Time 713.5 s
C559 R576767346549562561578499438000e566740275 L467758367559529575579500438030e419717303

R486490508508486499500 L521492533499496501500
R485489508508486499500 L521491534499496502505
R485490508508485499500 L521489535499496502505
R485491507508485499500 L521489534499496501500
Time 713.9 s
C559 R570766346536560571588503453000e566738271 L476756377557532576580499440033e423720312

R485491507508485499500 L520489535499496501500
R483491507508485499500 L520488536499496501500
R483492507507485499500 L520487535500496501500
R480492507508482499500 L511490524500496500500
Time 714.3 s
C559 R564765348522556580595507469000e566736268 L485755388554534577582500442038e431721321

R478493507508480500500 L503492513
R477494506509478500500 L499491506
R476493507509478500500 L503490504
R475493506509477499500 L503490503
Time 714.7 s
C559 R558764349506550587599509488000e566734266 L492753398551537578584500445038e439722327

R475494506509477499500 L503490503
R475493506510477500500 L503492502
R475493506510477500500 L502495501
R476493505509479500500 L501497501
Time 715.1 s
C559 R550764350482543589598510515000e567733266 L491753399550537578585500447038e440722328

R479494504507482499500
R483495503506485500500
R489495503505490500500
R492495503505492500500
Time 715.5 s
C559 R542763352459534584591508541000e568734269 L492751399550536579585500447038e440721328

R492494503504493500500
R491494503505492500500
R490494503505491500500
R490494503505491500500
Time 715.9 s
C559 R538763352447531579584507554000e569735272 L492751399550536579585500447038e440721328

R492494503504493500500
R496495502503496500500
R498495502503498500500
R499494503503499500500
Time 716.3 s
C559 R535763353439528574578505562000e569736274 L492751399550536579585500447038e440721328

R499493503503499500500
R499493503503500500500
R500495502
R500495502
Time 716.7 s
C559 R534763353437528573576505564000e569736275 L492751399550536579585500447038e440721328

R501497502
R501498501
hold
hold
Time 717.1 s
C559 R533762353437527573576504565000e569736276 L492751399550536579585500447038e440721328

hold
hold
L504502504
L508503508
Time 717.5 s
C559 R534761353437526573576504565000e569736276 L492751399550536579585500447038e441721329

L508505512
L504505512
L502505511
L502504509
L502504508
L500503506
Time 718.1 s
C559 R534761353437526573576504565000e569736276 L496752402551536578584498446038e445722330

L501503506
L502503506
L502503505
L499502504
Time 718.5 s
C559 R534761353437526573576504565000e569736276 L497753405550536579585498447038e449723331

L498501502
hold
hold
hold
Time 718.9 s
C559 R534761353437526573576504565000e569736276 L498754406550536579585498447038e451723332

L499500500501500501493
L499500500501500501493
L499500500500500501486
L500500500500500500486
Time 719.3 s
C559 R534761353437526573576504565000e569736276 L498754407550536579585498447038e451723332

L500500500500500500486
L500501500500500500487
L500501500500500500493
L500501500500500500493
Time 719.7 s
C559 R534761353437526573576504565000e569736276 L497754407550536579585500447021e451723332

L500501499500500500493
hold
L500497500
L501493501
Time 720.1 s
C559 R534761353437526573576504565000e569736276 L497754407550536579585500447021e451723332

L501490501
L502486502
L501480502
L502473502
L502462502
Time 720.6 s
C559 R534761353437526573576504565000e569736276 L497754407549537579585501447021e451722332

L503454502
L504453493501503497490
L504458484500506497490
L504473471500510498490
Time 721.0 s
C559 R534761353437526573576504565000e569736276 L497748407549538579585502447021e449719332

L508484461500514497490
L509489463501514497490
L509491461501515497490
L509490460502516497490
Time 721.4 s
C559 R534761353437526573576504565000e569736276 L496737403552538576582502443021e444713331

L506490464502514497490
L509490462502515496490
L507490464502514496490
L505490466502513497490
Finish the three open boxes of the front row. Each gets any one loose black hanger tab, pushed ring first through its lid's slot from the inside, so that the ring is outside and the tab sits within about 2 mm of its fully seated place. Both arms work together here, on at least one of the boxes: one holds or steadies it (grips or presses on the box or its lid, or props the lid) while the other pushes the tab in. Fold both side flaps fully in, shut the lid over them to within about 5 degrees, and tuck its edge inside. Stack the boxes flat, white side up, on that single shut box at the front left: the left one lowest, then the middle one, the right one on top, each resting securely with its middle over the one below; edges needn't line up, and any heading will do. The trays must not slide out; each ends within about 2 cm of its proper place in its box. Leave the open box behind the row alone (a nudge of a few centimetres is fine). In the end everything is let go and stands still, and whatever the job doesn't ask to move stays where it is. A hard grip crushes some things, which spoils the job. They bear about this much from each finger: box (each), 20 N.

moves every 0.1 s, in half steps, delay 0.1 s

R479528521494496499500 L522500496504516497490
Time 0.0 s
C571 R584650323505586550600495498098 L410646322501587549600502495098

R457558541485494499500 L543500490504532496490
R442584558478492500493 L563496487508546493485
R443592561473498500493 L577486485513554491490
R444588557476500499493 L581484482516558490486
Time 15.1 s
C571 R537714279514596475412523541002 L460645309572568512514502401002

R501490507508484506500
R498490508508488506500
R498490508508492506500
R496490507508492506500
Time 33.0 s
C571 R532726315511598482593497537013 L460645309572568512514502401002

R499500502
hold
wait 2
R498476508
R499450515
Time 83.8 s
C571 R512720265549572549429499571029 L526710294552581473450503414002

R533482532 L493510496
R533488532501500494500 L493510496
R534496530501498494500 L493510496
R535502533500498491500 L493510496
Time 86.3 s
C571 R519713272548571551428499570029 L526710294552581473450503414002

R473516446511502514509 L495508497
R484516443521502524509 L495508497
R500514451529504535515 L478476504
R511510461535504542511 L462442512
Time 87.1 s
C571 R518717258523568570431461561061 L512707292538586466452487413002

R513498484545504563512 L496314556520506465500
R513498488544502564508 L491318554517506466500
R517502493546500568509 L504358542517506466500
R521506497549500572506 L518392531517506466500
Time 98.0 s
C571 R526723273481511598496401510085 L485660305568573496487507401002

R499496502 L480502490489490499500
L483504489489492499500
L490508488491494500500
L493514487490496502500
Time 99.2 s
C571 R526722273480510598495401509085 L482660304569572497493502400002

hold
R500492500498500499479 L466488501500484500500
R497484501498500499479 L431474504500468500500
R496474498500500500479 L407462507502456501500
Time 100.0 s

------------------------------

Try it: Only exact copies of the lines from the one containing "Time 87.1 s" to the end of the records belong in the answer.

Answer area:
Time 87.1 s
C571 R518717258523568570431461561061 L512707292538586466452487413002

R513498484545504563512 L496314556520506465500
R513498488544502564508 L491318554517506466500
R517502493546500568509 L504358542517506466500
R521506497549500572506 L518392531517506466500
Time 98.0 s
C571 R526723273481511598496401510085 L485660305568573496487507401002

R499496502 L480502490489490499500
L483504489489492499500
L490508488491494500500
L493514487490496502500
Time 99.2 s
C571 R526722273480510598495401509085 L482660304569572497493502400002

hold
R500492500498500499479 L466488501500484500500
R497484501498500499479 L431474504500468500500
R496474498500500500479 L407462507502456501500
Time 100.0 s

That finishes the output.